Wie Menschen früher ihre Körper pflegten

Im alten Rom schon gab es eine hochentwickelte Badekultur in prunkvollen Thermen. Das Baden war Bestandteil des öffentlichen Lebens. Später reinigten die Römer ihre Haut hauptsächlich mit Ölen. In anderen Kulturen gab es bereits Frühformen der Seife. Bis weit ins 18. Jahrhundert vertraten jedoch Ärzte in Europa die Meinung, dass Wasser und Luft dem Körper schade: Das Einpudern erfüllte den Zweck, den Körper nach aussen hin abzuschliessen. Dies änderte sich erst im bürgerlichen 19. Jahrhundert. Die industrielle Revolution legte den Grundstein für die Herstellung von Seife. 

Noch um 1900 war ein Badezimmer in vielen europäischen Städten ein seltener Luxus, nicht einmal fünf Prozent aller Wohnungen waren damit ausgestattet. Erst in der zweiten Hälfe des 20. Jahrhunderts wurden Badezimmer zum Standard. Bei Neubauten in den 1950ern sprach man noch von einer «Nasszelle».  Im Nachkriegsdeutschland wurde in Wannen, Bottichen oder Zubern in der Küche oder in der Waschküche gebadet. Einmal in der Woche, meistens samstags, stieg die ganze Familie in vereinbarter Reihenfolge ins warme Seifenbad. Das Spülbecken in der Küche diente ebenso als Waschgelegenheit, zur Rasur und zur Zahnpflege.

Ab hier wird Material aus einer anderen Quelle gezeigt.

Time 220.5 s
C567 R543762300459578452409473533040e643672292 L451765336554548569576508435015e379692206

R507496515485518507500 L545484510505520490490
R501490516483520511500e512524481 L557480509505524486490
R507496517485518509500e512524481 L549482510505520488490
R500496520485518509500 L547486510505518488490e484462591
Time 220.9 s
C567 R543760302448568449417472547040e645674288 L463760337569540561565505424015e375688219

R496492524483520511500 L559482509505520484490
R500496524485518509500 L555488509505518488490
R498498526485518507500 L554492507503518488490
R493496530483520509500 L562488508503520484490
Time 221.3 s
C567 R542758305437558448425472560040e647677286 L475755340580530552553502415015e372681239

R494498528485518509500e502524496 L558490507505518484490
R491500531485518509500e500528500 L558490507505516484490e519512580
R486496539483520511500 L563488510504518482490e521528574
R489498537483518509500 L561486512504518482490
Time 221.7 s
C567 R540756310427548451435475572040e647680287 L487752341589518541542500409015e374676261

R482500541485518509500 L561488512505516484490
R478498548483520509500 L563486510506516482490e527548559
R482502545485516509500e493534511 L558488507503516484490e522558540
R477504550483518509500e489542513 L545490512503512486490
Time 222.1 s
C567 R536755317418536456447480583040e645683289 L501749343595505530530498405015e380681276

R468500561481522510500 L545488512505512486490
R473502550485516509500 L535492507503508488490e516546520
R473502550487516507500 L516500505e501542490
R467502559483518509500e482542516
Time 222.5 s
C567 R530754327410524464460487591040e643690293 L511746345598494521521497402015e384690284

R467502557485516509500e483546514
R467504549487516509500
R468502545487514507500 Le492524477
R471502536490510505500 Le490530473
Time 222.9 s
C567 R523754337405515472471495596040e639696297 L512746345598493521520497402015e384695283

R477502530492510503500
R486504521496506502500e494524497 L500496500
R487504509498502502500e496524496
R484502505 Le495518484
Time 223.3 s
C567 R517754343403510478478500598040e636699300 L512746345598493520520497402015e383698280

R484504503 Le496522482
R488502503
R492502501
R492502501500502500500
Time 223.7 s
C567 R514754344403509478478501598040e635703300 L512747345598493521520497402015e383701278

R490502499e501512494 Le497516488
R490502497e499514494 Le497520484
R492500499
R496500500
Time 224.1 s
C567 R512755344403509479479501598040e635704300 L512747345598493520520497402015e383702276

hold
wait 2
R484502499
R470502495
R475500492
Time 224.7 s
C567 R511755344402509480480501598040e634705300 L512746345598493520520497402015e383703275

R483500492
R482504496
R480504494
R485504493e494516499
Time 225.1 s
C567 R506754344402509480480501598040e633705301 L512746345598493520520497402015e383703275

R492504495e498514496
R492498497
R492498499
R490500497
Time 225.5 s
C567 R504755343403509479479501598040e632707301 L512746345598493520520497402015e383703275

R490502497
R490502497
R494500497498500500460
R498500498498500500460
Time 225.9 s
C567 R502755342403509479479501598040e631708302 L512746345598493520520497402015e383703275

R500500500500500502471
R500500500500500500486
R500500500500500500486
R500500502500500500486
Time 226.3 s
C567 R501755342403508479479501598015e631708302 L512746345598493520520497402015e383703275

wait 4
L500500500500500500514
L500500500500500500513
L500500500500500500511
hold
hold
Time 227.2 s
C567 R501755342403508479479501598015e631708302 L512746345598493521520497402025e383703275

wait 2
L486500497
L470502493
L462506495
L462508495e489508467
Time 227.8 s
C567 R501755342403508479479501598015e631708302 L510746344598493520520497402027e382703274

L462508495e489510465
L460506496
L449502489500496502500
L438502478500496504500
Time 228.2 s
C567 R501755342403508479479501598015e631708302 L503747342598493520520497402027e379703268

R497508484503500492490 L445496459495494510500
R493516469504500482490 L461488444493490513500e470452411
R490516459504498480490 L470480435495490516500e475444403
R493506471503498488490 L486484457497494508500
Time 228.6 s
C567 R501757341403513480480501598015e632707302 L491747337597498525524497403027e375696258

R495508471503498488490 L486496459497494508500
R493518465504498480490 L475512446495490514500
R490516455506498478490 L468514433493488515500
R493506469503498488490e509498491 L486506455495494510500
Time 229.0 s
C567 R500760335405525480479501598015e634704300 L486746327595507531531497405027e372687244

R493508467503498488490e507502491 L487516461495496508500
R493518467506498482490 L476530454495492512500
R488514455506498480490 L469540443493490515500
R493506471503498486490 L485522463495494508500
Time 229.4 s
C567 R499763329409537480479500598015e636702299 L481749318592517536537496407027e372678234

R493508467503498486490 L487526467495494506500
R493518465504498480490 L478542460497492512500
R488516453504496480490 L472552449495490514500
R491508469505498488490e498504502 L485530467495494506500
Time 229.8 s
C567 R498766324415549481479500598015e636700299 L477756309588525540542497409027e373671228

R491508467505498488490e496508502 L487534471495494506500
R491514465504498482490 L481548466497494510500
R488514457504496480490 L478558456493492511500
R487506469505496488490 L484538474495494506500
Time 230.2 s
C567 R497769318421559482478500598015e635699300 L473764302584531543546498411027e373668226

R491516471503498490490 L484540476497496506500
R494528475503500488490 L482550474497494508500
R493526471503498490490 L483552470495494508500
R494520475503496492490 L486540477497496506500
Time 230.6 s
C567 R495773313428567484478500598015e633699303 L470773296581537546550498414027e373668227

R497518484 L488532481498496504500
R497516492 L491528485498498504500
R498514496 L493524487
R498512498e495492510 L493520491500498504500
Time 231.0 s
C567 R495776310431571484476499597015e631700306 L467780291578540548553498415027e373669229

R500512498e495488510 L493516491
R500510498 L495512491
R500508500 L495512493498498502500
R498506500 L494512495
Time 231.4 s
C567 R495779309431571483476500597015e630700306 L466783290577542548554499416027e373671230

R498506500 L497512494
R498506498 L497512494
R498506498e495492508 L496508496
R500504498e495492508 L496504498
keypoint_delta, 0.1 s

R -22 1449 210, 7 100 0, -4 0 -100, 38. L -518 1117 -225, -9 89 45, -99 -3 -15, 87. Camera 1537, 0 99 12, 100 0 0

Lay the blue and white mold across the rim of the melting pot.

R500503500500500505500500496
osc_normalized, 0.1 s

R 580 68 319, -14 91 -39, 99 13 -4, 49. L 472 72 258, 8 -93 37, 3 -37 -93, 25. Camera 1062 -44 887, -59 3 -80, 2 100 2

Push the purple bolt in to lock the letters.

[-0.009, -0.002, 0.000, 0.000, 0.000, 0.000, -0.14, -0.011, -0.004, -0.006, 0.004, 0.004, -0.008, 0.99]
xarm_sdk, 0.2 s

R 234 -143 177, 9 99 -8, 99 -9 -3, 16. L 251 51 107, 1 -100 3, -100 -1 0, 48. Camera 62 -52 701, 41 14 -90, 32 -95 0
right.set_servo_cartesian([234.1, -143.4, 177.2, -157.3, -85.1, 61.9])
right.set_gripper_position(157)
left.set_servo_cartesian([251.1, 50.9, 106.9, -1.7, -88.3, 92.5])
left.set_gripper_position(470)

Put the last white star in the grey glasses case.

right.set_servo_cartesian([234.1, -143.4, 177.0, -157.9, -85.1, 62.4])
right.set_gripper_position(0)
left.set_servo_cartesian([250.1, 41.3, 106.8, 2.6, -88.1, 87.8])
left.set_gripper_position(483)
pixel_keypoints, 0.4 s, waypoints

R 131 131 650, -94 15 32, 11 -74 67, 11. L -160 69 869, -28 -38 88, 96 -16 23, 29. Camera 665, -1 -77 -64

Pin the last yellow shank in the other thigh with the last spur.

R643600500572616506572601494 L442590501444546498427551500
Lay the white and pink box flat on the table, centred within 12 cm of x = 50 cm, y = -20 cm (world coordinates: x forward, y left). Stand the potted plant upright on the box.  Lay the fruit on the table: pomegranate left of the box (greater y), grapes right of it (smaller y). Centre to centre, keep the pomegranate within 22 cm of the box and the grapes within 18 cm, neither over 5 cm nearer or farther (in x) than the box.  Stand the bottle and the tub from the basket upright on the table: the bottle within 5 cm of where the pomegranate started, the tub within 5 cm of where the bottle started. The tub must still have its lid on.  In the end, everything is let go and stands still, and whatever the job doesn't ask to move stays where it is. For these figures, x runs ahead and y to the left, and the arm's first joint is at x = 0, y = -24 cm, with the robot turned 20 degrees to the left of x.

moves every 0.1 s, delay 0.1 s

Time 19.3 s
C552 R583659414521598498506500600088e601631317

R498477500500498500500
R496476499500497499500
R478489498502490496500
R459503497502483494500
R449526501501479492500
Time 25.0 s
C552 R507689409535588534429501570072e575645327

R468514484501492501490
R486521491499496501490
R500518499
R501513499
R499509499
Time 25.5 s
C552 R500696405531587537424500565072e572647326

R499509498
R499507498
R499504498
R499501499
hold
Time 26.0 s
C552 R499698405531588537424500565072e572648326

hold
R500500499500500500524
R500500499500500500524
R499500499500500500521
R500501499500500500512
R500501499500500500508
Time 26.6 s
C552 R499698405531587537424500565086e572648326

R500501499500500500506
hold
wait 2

Warum viele Menschen mit Demenz die Körperpflege vernachlässigen

Menschen mit Demenz haben bei fortschreitender Krankheit oft Schwierigkeiten mit den Abläufen, sehen deren Notwendigkeit nicht ein oder erleben Unbehagen und Ängste. Sie sind auf Hilfe angewiesen, weil…

  • sie sich nicht mehr waschen möchten oder glauben, sich schon gewaschen zu haben
  • sie die Fähigkeit verlieren, praktische Dinge zu verrichten, zum Beispiel die Wassertemperatur zu regulieren oder sich ohne Verletzungen zu rasieren  
  • sie Produkte verwechseln

Wer Menschen mit Demenz helfen möchte, wird vielleicht abgewiesen, weil…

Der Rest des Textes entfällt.